O bastardo acertou uma espadada violenta no punho de Frederick que teria decepado sua mão caso as armas fossem de verdade - em vez disso, torceu o membro num ângulo doloroso, evidentemente fraturado. O sargento gritou de dor e largou a espada, mas Galwin não estava satisfeito. Cruelmente, desferiu um golpe horizontal, de baixo para cima, na virilha do seu oponente, que fez todos os espectadores virarem o rosto da cena, apiedados. Mas, ainda houve tempo para um ultimo golpe: Galwin ergueu sua espada e estocou contra o rosto de Frederick, afundando o seu nariz para dentro de sua face.

Havia sangue no pátio.

Todos estavam horrorizados com a consequência do combate. Já não era esperado que o bastardo loiro de olhos verdes derrotasse seu sargento, mas sua brutalidade foi ainda mais surpreendente. Após o espetáculo, quando cada espectador se convenceu de que Galwin Snow realmente derrotara Frederick, todos olharam para sor Arthur Bjorn, aguardando um veredicto. E ele continuava impassível.

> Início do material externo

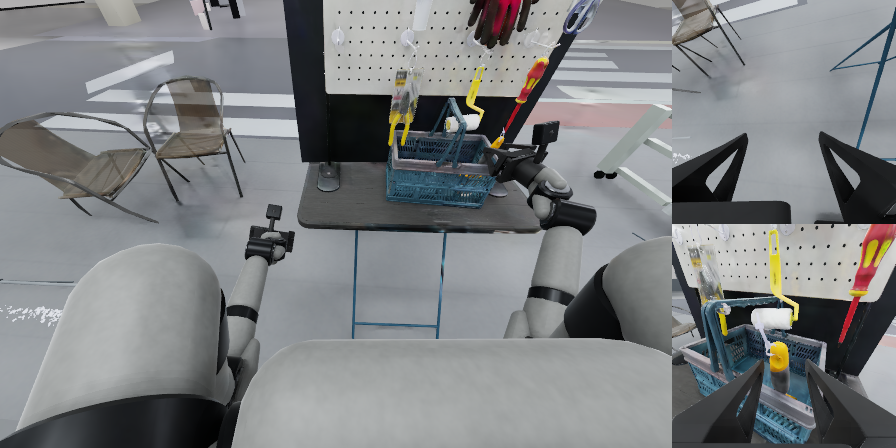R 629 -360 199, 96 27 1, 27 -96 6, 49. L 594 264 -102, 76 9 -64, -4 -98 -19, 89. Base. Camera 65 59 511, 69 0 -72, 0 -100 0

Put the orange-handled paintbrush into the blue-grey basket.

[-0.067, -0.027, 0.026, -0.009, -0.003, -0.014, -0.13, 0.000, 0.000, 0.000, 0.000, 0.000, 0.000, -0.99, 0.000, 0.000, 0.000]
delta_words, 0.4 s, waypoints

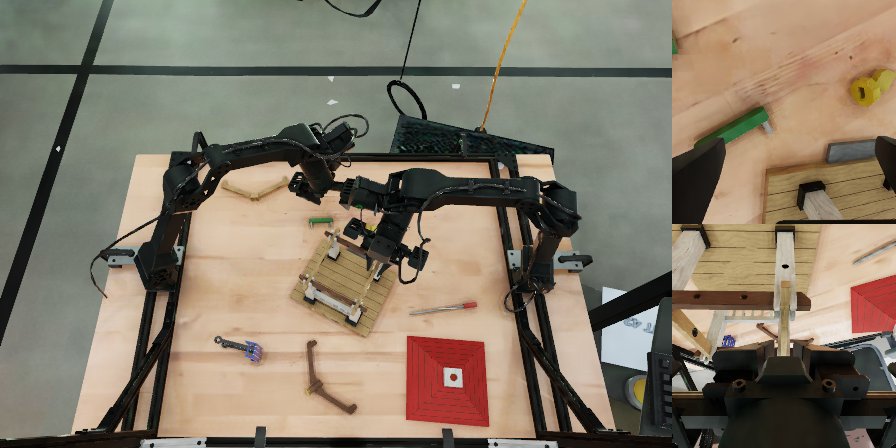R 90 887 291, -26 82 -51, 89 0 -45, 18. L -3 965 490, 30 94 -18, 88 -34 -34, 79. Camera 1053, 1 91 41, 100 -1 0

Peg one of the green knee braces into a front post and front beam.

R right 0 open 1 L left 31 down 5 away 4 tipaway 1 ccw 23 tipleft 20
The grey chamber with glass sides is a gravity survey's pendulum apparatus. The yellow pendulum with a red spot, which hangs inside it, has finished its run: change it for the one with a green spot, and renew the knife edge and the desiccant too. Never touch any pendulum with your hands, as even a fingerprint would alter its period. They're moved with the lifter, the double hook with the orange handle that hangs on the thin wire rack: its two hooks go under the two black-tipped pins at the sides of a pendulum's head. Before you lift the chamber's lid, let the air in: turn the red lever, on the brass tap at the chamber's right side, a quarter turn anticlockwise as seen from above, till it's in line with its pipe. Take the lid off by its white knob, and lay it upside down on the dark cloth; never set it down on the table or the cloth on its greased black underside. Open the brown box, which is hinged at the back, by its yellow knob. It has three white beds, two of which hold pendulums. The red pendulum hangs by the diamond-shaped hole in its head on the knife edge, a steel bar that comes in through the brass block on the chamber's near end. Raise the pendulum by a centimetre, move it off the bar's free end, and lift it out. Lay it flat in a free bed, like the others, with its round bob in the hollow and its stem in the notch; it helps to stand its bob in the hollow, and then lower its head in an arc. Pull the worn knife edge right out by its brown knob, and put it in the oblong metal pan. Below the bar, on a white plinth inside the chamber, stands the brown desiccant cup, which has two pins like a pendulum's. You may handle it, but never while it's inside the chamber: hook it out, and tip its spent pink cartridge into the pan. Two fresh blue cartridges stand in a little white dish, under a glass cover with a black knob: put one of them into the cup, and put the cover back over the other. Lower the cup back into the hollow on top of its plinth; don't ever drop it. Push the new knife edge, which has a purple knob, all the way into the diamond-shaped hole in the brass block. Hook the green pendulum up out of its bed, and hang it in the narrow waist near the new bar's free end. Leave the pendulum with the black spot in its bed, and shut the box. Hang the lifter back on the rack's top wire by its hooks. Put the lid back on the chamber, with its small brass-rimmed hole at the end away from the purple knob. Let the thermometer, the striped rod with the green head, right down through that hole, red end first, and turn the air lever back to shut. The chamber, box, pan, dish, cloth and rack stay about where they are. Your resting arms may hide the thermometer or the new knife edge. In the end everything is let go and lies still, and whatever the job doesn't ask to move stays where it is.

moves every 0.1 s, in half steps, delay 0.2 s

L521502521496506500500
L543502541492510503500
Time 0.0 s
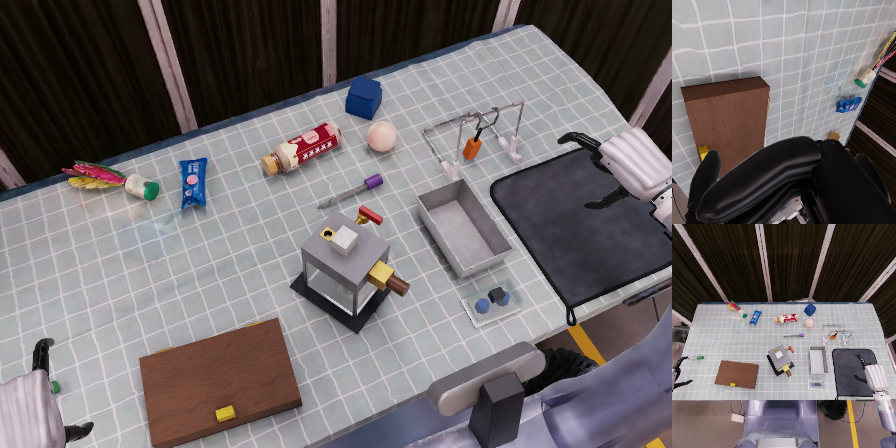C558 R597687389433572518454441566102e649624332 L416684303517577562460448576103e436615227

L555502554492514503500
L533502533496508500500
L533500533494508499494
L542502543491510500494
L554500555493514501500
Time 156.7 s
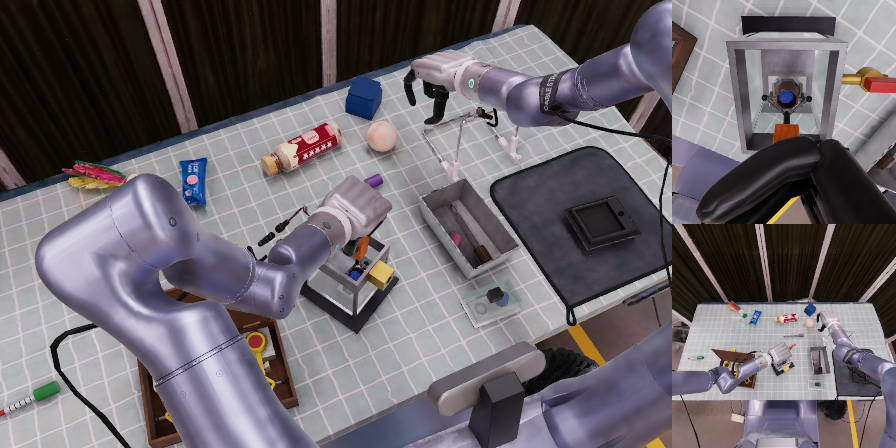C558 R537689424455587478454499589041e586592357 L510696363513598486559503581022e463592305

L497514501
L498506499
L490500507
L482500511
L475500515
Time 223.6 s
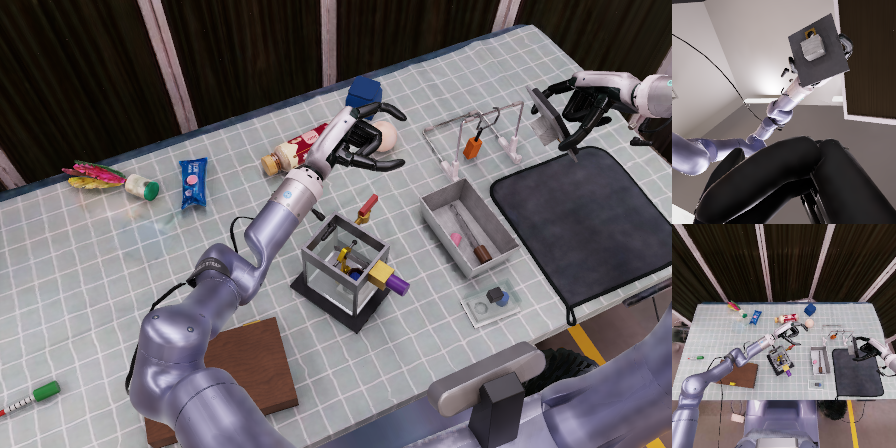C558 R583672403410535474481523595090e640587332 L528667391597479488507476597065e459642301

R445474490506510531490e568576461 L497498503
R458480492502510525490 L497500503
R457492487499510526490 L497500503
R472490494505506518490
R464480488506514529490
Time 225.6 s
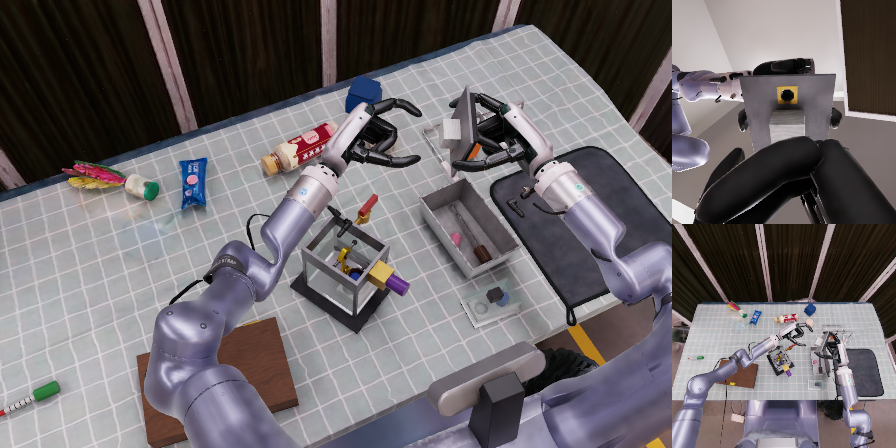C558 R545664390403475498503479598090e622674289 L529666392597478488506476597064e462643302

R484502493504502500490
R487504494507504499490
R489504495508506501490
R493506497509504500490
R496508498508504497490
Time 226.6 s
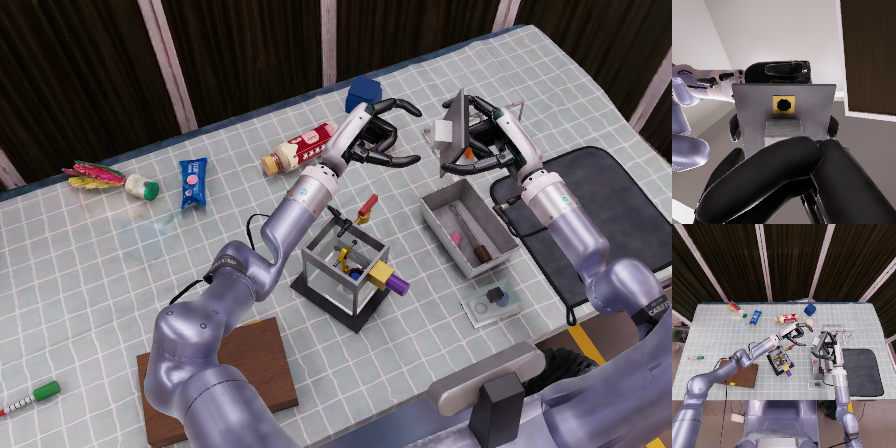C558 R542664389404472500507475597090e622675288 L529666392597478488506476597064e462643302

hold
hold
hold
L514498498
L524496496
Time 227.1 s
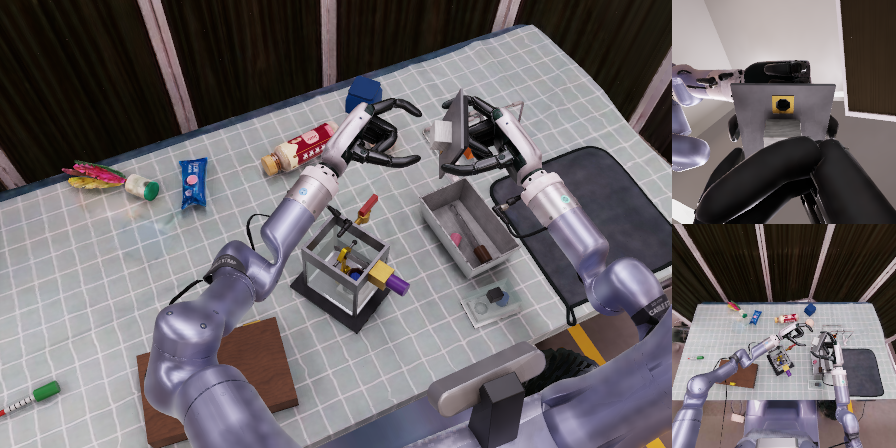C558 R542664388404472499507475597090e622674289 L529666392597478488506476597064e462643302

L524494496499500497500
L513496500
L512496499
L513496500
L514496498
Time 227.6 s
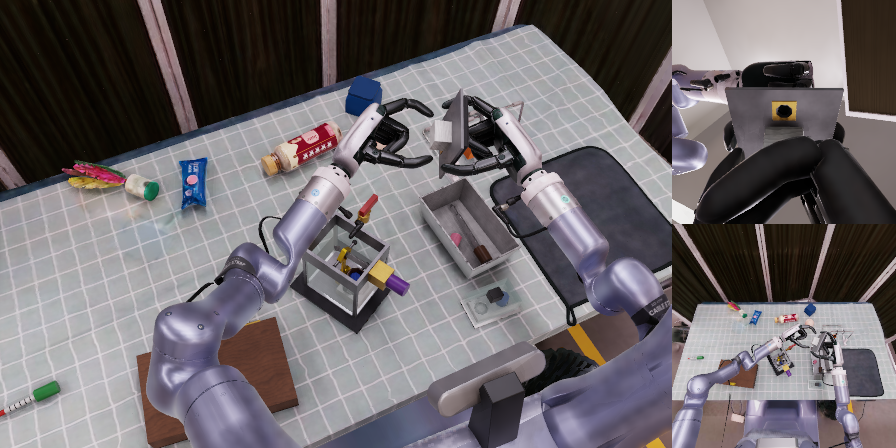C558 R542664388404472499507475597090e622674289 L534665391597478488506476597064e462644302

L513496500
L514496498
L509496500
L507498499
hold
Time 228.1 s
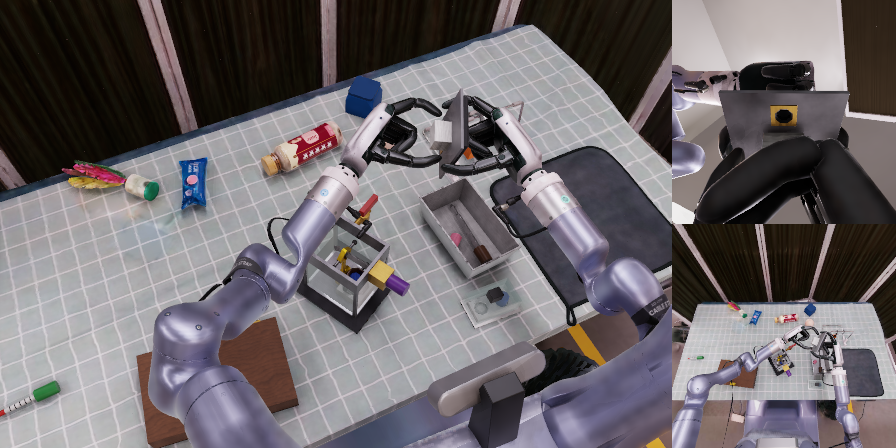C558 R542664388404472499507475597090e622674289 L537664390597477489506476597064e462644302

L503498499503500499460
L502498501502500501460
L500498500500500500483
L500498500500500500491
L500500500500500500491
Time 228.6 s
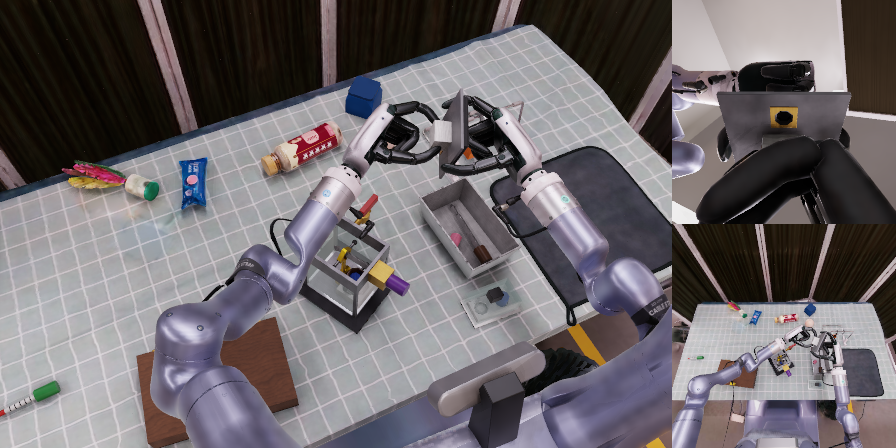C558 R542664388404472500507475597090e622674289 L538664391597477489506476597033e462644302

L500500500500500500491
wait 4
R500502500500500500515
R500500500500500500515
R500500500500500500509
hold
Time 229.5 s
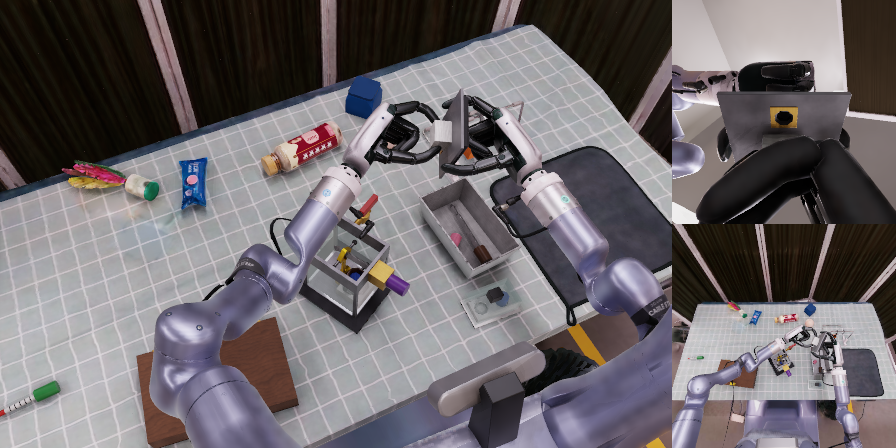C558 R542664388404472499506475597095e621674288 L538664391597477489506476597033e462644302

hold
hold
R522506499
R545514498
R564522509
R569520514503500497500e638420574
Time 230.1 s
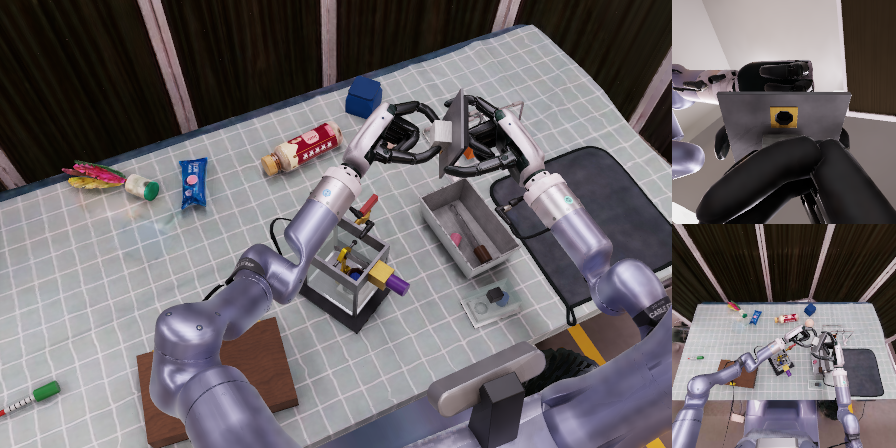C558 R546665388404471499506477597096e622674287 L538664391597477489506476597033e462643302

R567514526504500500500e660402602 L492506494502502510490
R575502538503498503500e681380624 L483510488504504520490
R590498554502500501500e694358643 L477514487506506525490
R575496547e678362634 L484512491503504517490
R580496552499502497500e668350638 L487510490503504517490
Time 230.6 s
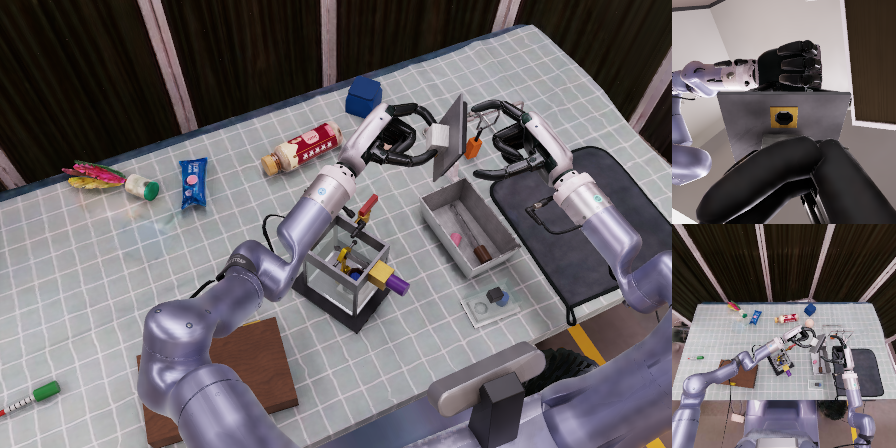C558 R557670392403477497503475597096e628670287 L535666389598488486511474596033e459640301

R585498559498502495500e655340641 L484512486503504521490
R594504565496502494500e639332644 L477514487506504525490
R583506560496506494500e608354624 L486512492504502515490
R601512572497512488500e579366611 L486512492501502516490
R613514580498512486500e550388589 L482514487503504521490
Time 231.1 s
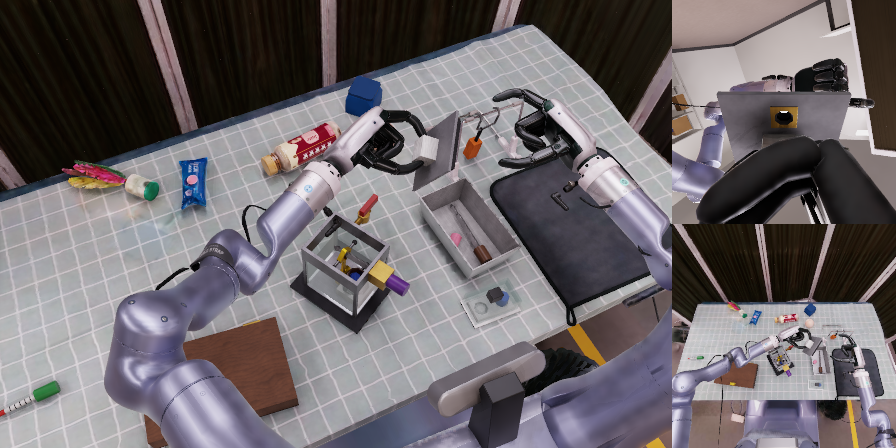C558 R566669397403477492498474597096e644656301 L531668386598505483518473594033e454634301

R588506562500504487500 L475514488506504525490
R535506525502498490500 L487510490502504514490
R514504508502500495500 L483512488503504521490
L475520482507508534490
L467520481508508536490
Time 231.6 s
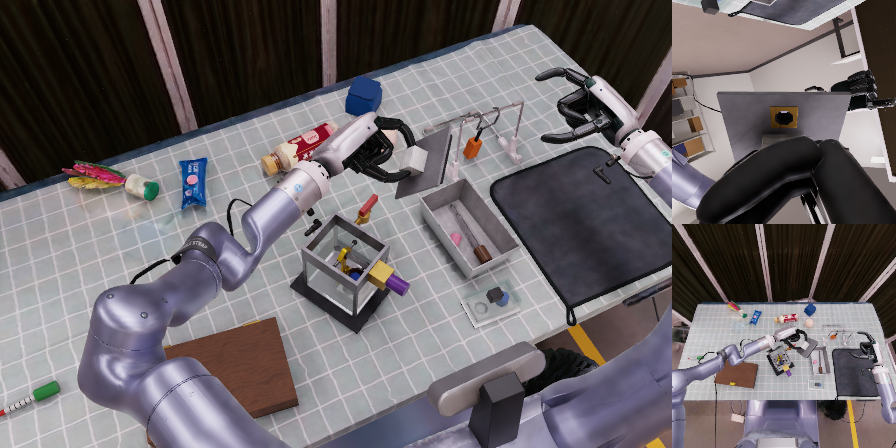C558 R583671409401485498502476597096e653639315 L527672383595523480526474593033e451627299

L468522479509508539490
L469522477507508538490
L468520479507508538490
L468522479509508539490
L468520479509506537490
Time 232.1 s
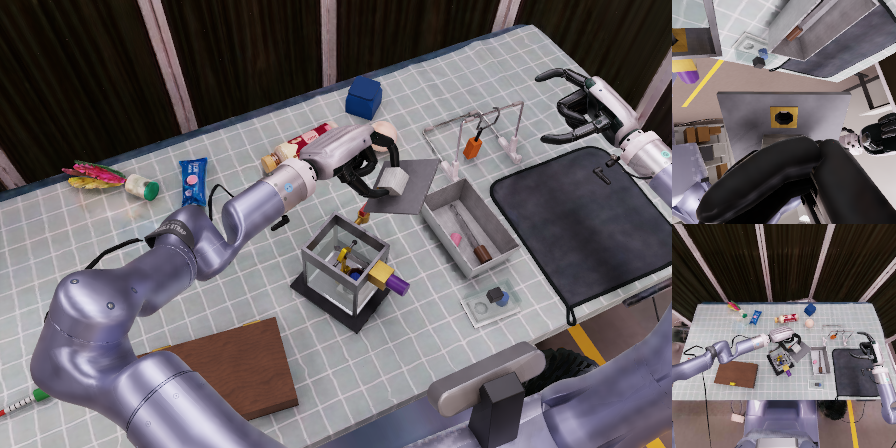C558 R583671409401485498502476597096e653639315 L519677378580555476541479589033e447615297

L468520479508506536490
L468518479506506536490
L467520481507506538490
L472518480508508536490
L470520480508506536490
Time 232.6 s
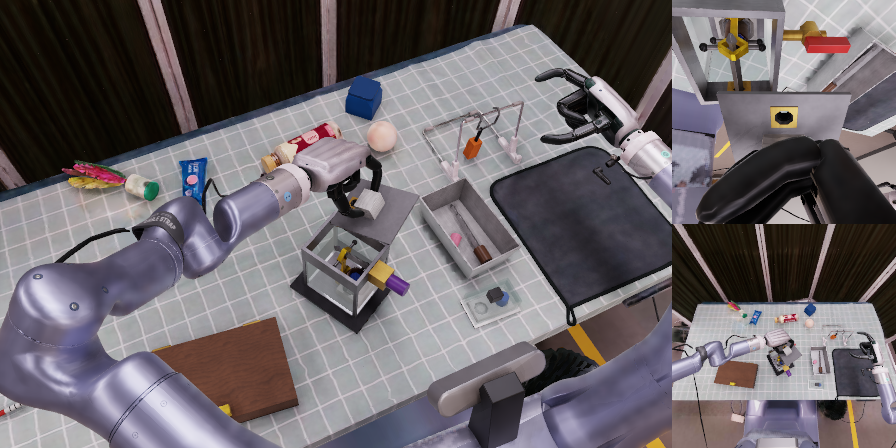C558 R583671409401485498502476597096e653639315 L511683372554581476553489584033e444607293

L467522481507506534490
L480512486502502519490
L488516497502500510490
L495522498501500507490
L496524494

- Frederick - ele começou, apesar do sargento parecer estar alucinado de dor, rolando pela neve -, parece que levará alguns meses para poder voltar a lutar, logo, está desempossado de seu cargo.

Muitos ficaram incrédulos.

- Galwin Snow - Arthur fez uma pausa, após soletrar o nome de seu sobrinho bastardo -, poucos soldados lutam como você e isso é de se admirar. Você acabou de ser elevado a sargento e está responsável pela tropa que estava sob o comando de Frederick. Parabéns.

O patrono deu meia volta, mas, antes de se retirar, falou para só Anthony ouvir.

- Esse é o preço por subestimar um soldado.

E marchou para seus aposentos.

4 comentários:

  1. É bem a cara do seu personagem mesmo.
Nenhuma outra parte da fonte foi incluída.